It's actually a standard called a Progressive Web App that's been around a while, but not often used. there was a post earlier discussing it as well.
Jamie
After almost 24 hours, coming up on 662MB of images, and 371MB for the postegres database. Though, I could see the numbers fluctuating depending on how much stuff you're subscribed to. I'm currently subscribed to 31 communities, most of them fairly large.
My Lemmy instance is currently occupying about 350MB of RAM, but you can round that up to 400MB. A lot less than the 4GB for KBin.Technically it's a dual user instance now, since a friend wanted to join it and I said sure.
Mine still has 4 videos per row on my 1080p monitor. Maybe you got forcibly opped into a test? Did you make sure that you weren't zoomed in or anything?
I was starting to sweat a little because my instance, that only I use, already has 600MB of pictures after less than 24 hours. The server has more than enough space, but I still wouldn't like it. A week is far more swallow-able.
Nah, it's really topical and helps ease people into the community by having common ground to start off on. Plus, it's cathartic to slam them in a place where they have no power.
The thing he really talks about caring about is preventing LLMs from getting his data and using it to provide answers that reduce traffic to Reddit. Except LLMs weren't purely trained on Reddit, and the high majority of the internet where the training data did come from doesn't have a convenient API... so that makes it a little harder, I guess, but it really has no effect.
Then other times, he complains about the advertising revenue, but contradicts himself and says actually the 3rd party app userbase is 3% of all users and inconsequential but people just want to bandwagon the poor multi-hundred million dollar company. Yet it's such a big opportunity cost that can't be ignored and there's just no better way.

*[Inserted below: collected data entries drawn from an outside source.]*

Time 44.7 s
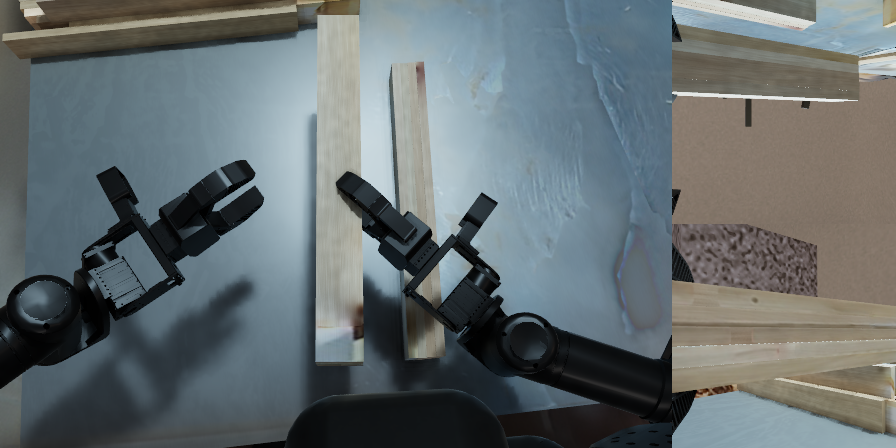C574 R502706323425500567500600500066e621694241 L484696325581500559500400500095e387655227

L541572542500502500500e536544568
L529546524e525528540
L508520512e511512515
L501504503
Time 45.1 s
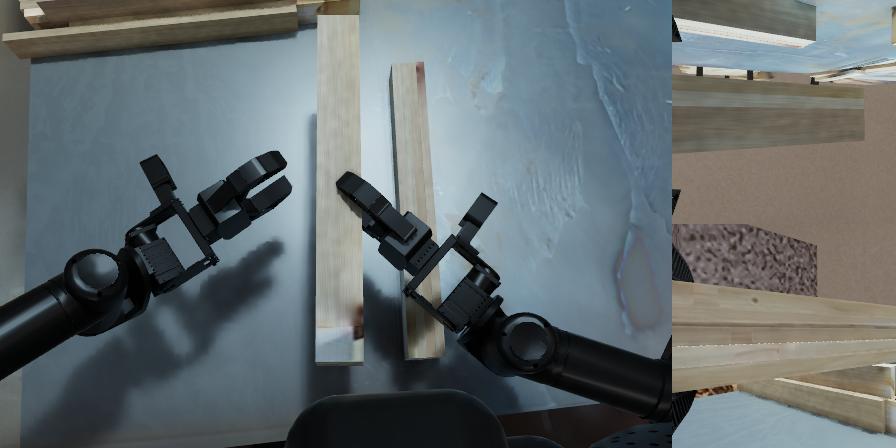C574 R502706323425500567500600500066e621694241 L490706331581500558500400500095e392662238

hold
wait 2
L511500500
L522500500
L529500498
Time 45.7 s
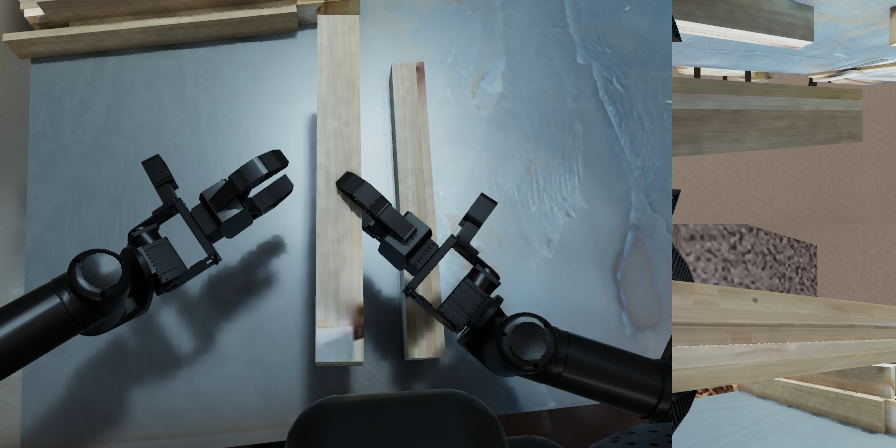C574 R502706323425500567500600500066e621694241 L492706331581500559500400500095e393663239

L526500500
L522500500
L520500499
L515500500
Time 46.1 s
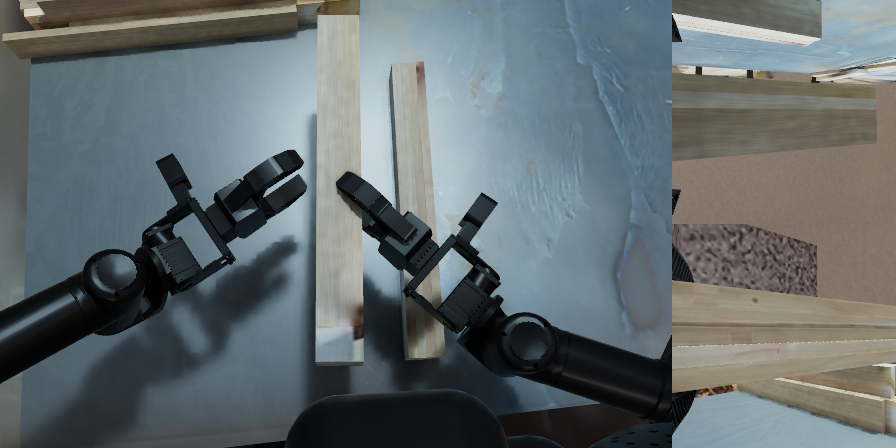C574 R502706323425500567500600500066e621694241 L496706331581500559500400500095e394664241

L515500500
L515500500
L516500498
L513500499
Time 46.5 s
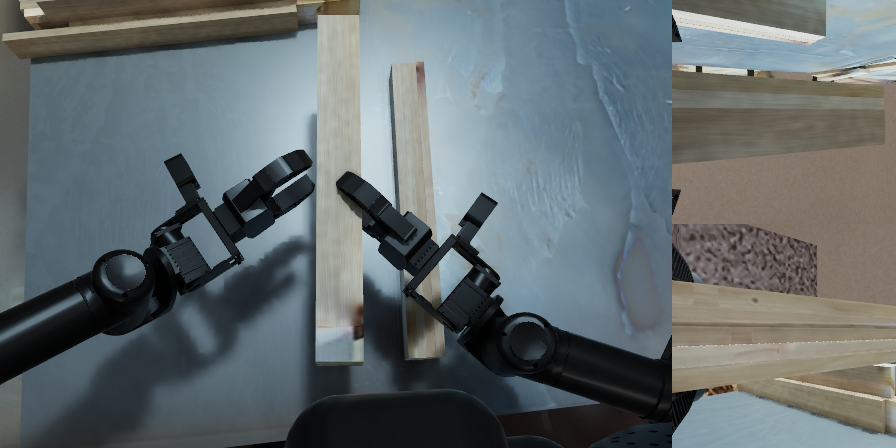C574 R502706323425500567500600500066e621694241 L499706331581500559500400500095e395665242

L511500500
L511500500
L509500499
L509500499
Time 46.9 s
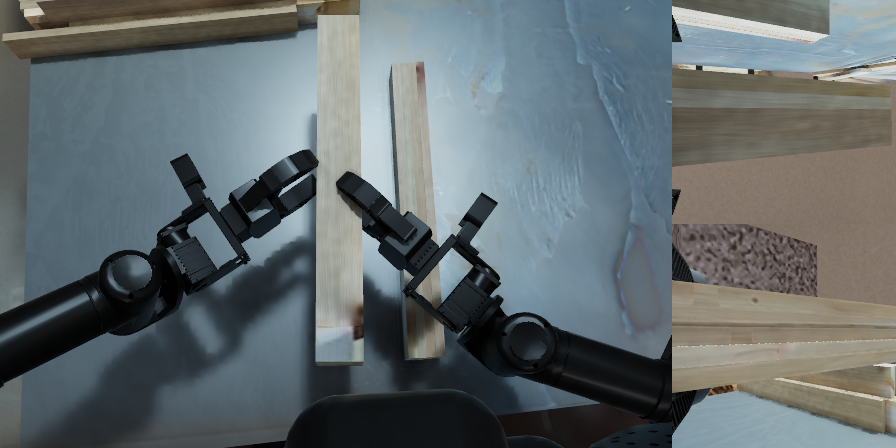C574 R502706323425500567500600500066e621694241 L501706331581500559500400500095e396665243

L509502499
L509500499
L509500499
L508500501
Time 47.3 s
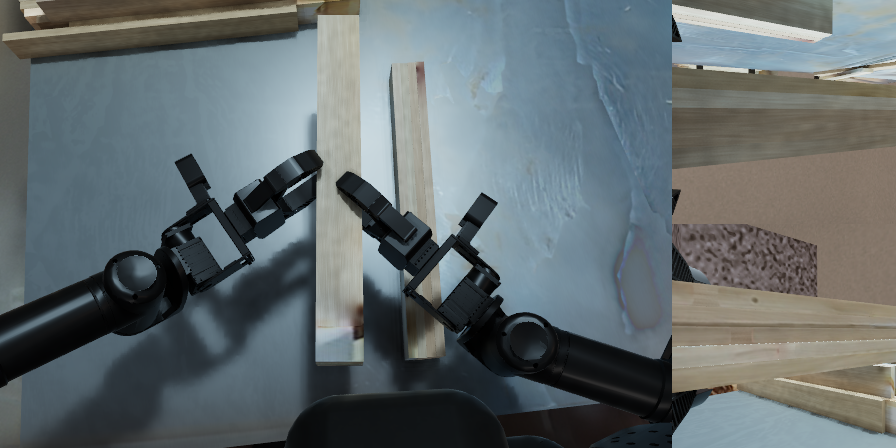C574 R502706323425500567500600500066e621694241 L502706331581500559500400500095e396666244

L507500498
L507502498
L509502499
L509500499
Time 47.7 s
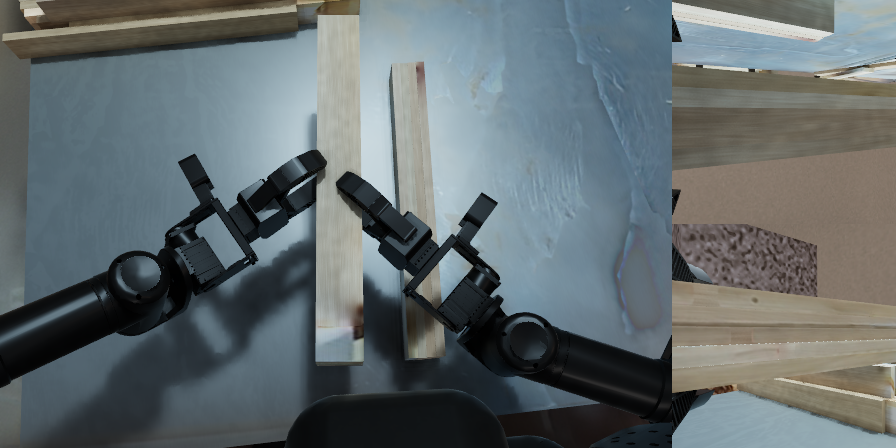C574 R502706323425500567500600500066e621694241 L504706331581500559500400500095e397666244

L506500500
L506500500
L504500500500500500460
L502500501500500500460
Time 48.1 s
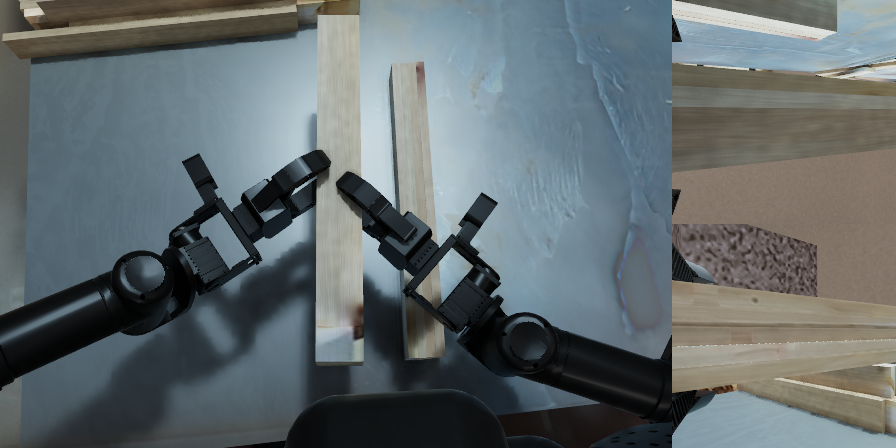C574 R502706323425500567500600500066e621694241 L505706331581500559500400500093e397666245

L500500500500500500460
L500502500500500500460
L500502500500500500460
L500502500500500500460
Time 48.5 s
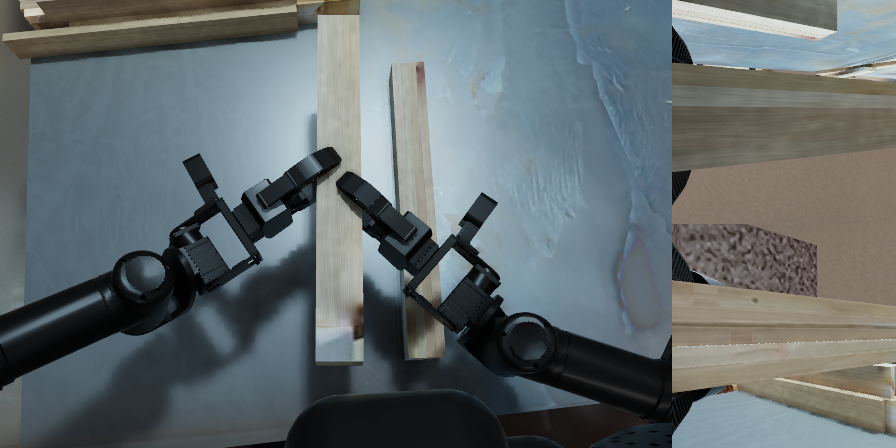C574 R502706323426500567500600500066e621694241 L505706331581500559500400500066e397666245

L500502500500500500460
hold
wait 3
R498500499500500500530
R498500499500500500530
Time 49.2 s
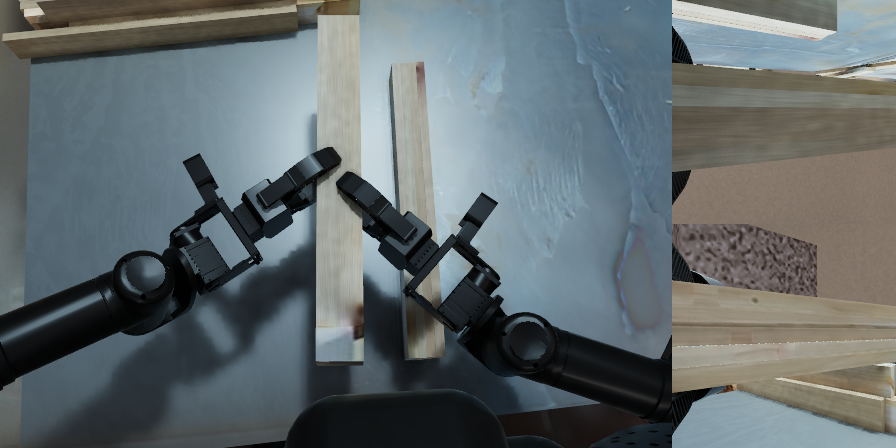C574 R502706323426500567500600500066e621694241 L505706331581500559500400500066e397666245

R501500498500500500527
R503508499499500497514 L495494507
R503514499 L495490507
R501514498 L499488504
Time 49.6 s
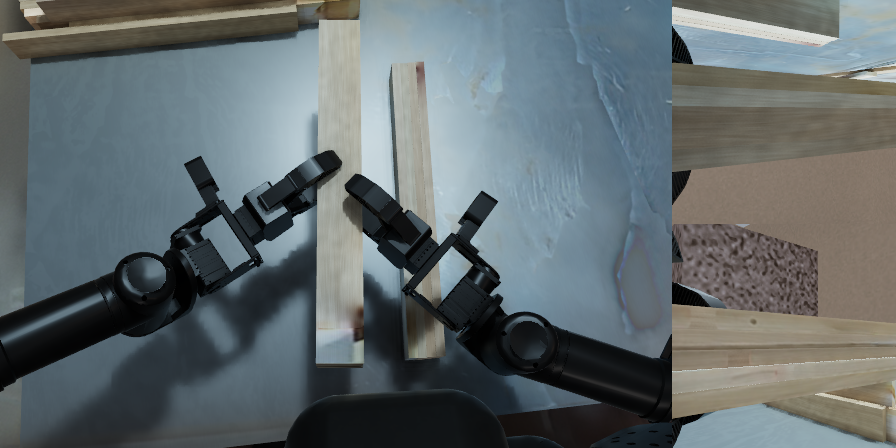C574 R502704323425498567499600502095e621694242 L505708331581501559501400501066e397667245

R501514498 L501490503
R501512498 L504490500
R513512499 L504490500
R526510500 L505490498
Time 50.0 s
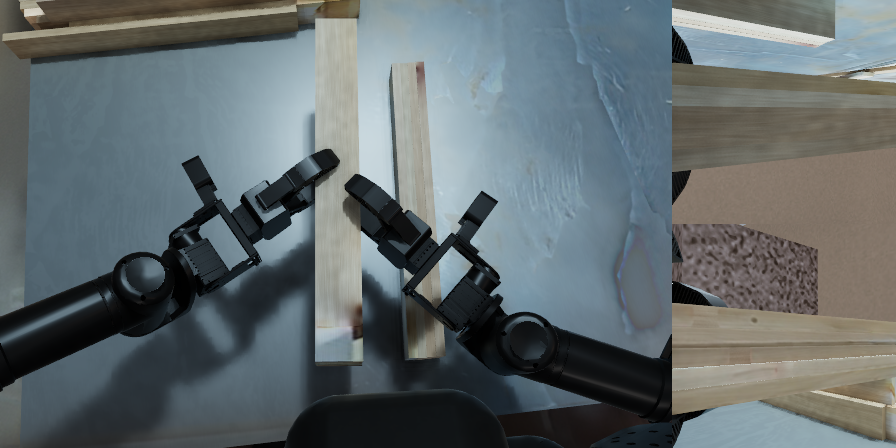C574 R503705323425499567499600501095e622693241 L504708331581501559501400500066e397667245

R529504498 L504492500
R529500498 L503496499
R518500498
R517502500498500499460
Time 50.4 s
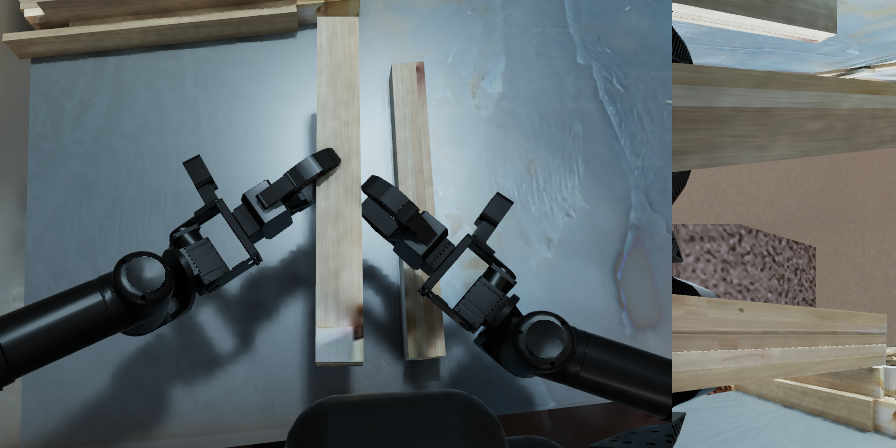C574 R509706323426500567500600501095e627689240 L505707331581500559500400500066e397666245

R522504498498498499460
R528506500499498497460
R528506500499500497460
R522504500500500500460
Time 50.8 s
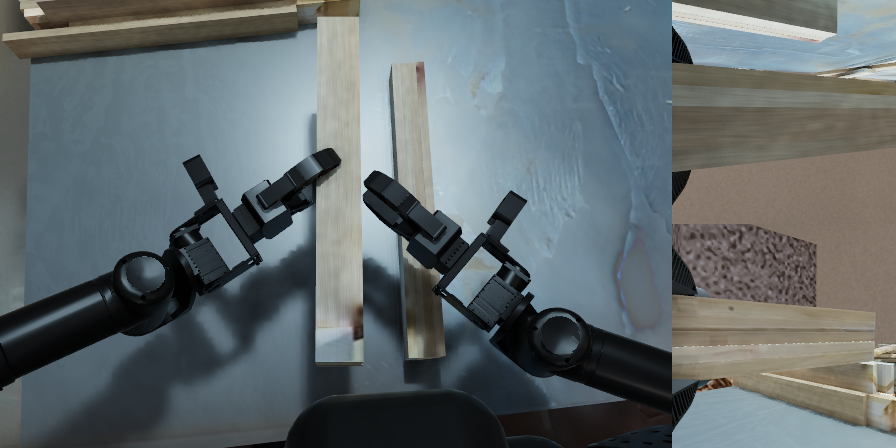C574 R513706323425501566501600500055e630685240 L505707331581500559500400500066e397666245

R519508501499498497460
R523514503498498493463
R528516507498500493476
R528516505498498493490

I can completely understand why that wouldn't be, it would put a big strain on any server with a large community count.
I think the top 25-100 communities could be reasonable, though. This could also be accomplished with a bot either managed by an instance interested in pulling that data, or a user wanting to automate subscriptions a bit.
*I originally posted this with an example that I immediately realized was incorrect, so I corrected that.
The 150MB metric was based on the documentation estimate. I would say that remains correct for my solo instance. The only caveat would be that postegres adds, at current, about 200MB of usage on top of that. Nginx and postfix add just about nothing memory-wise.
This may bloat up over time, or if I had a bunch of users I'm certain it would, but we're not really talking about hosting large communities in this case, so I'd say 512MB of RAM with no other software could probably do the trick as a bare minimum. For those hosting proper communities, 100% future proof and go bigger than that.
Are you talking about getting a list for yourself, or doing it in a federated way? Because for an individual instance, you can go to Explore Communities -> All to view the most popular communities for that instance, or click the local tab for only communities that they host.
I found a lot of my communities (including this one!) through Lemmy Explorer which aggregates it a bit.
I didn't mention the install process in my case, because the box I installed on already had Apache, which conflicted with nginx, and I couldn't get an equivelant apache config working correctly. So in my case, it took extra steps where I migrated everything from apache to nginx on the box, and stopped using apache. But I did the install using ansible to connect from my PC to the server, and the install process itself wasn't bad. Copy pasted the config files and made a few relevant changes like DB password, instance name, default admin credentials, and pointing to my existing SMTP mail service. For a personal instance, you could probably exclude that last step though. I already host email for my domain, so the effort to do the extra and make it work was miniscule.
After the config changes, I just put things where the lemmy-ansible repo asked, and ran it as directed. Aside from a few screwups on my part, which were mostly because I was trying to see if I could make Apache work, the install wasn't too bad. Ansible did the heavy lifting, and if I was installing on a fresh server, I have little doubt it would have given me trouble at all.
If you ever decide to go through with trying, feel free to reach out to me. I'll be happy to help as much as I can.
The arguments for are varied. I don't have to worry about any admins making decisions on federation, I can federate (or not) however I please. I have my own space that I can do what I want with in a familiar format, and I can make my username Jamie without it being taken.